In a statement, Warren said: “Secretary Hegseth should investigate — and protect — military families from predatory private housing companies.” Gallego said in a statement: “Our military families already sacrifice so much to serve our nation, often having to relocate every few years. The Basic Housing Allowance is meant to support military families — not line the pockets of corporate landlords.” 

Because so many active-duty service members’ families live off base, area rents have a big impact on them. In setting its housing allowance, the Defense Department collects data on rental housing costs for 300 military housing areas in the United States and monitors the Consumer Price index, Census Bureau surveys and other information. 

As housing costs for active-duty service members have risen, the department has increased the stipend it provides. On Jan. 1, the allowance rose an average of 5.4%, following the same increase last year and 12.1% in 2023. The department estimates it will pay almost $30 billion in housing allowance funds to 1 million service members this year. 

Housing costs are “particularly stressful in San Diego County,” said Renee Villaman, whose husband, Louis, is stationed at Camp Pendleton.

The family of five is fortunate to live on the base, she said, but she noted that rents on base seem to rise alongside rents in nearby neighborhoods off base. Given that the government owns the land on which the base sits, Villaman is puzzled by the dynamic.

“When the rent in Oceanside goes up, where is the pressure on government land that the rent has to go up here?” she asked.

Many factors contribute to rising housing costs. Elevated interest rates, for example, mean more people rent because they cannot afford mortgages, driving up rental costs. The supply of housing has not kept up with demand in recent years, and research shows that increased purchases of single-family rental homes and apartment complexes by corporate and private equity-backed landlords have raised rents significantly in some regions. 

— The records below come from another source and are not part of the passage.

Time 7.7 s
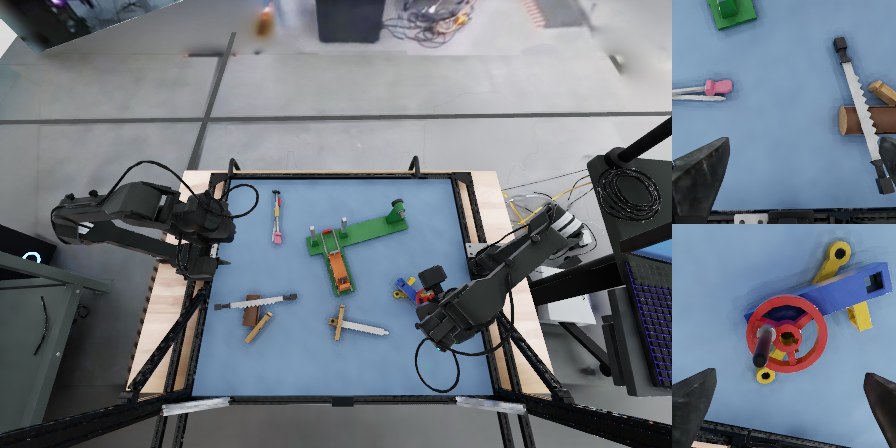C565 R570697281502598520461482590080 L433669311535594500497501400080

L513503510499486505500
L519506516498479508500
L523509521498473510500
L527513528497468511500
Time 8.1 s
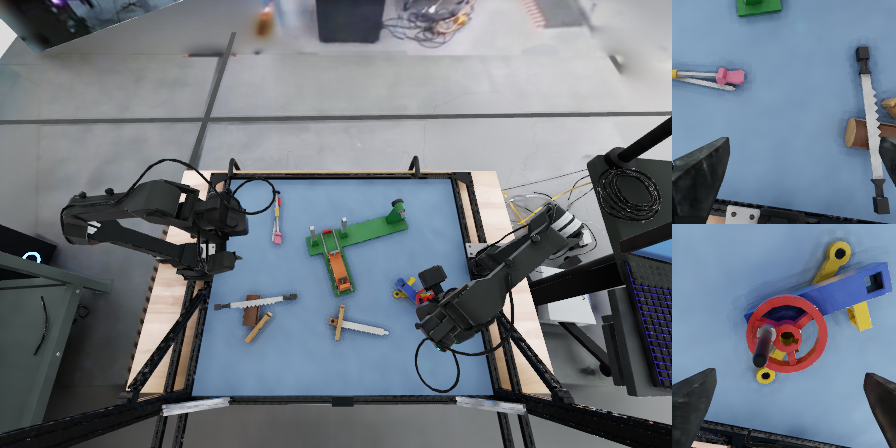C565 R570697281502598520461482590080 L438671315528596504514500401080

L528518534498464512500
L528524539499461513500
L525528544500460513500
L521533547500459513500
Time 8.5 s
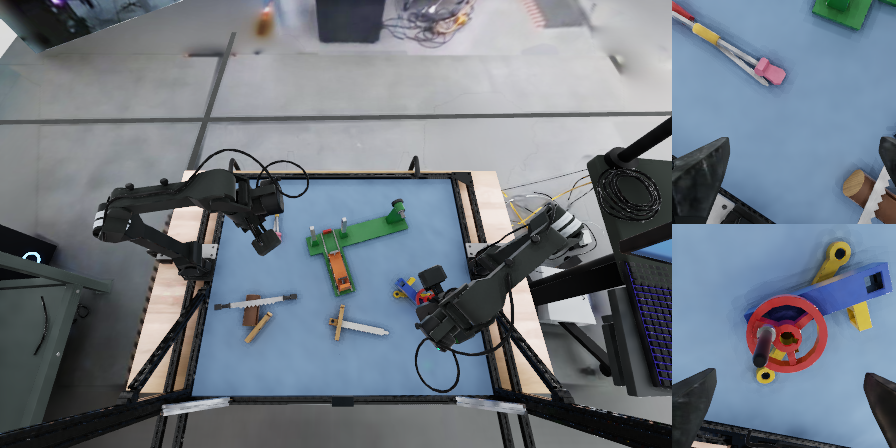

Another problem: As out-of-pocket housing costs increase, active-duty families are less likely to recommend military service to others, Blue Star Families’ research shows.

“Military families’ financial stability is absolutely key, not only for the families living it but for our overall national security,” said Lindsay Knight, chief impact officer at Blue Star Families. “The more we can shore up military family security, the more resilient and robust our all-volunteer force is going to be.”